Es en educación donde hay que invertir. Hacer alianzas con organismos educativos, con empresarios, con representantes de familias para que se rescaten los valores de honestidad, de compromiso con la ley. De otra manera, no hay manera.

Mucho me temo que lo que persistirá en AMLO esa fórmula del paternalismo que aprendió de ese viejo PRI. Baste evocar la campaña, los mensajes de seducción a su electorado. Becas y prebendas a quienes no se lo ganan. Apapacho y engrosamiento de una base clientelar y asegurar su dependencia del papá gobierno. Muy el PRI. El viejo PRI que vuelve a su punto de partida, para continuar en ese eterno girar sobre los mismos pasos.

Un gobierno que de verdad quiere hacer crecer a su país, trabaja en las capacidades individuales de los ciudadanos. No los hace depender de dádivas, incentiva la productividad e invierte en avances de tecnología, fomenta la ciencia y la investigación, entre otras cosas.

NINIANE.

Disculpe usted lector de este espacio. Disculpe la insistencia con Niniane. Pero no me puedo desprender de ella porque hemos establecido ya una relación de simbiosis. Ella me necesita para tener conexión con este siglo, para contar su verdadera historia con nuestro amado Merlín. Y yo la necesito en los momentos del sinsentido, de los absurdos humanos. Cuando el desaliento aparece, la indignación aturde, la impunidad se acumula y duele, resulta oportuna su voz juguetona, irónica.

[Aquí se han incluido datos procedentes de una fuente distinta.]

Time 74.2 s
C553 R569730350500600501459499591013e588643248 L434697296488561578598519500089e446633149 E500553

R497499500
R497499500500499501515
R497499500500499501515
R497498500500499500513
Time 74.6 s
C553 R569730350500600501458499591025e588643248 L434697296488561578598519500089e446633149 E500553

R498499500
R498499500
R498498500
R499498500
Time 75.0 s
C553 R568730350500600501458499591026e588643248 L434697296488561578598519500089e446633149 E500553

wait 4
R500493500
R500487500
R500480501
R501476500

Cómplice amiga mía, mi memoria. Con una sola pregunta dispara todas las que yo tengo. Una frase, una palabra con malicia y me hace hurgar el sentido de ella.

-Piensa…piensa. Hurga. Investiga-dice antes de evaporarse en la sutileza de la fría tarde dominguera.

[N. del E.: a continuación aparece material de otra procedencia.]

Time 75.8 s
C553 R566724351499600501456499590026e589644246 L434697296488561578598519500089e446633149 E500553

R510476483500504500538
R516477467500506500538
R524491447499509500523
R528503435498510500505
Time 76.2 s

Niniane viene de los tiempos en que se celebraban los misterios del universo. Se respetaba la melodiosa armonía de los bosques y lagos y no se tentaba a la furia de los dioses. La seducción femenina era un ritual en absoluto equilibrio con la naturaleza de las cosas. Majestuosa, Niniane. Sabía, Niniane, nunca ignoró la bondad de la que está hecha la vida toda; pero sabe que hay maldad, también. Una y otra son extremos de una misma línea. Dar más voz o cabida a uno que a otro es una elección desde la consciencia. Es allí el punto central: consciencia. Nada se compara a vivir las cosas desde ese punto a donde se llega, si se está dispuesto a transitar por su ruta y, una vez allí, descubrir que ha valido la pena el viaje en su búsqueda. Porque es desde allí donde se puede crecer. La consciencia provoca dolor, es verdad. Pero, a cambio, ofrece la gloria de los instantes de luz que encierra la verdad. Caminar con los ojos abiertos, enfrentar el dolor y seguir caminando. Aventurarse a equivocarse y celebrar los aciertos en el sublime y conmovedor silencio.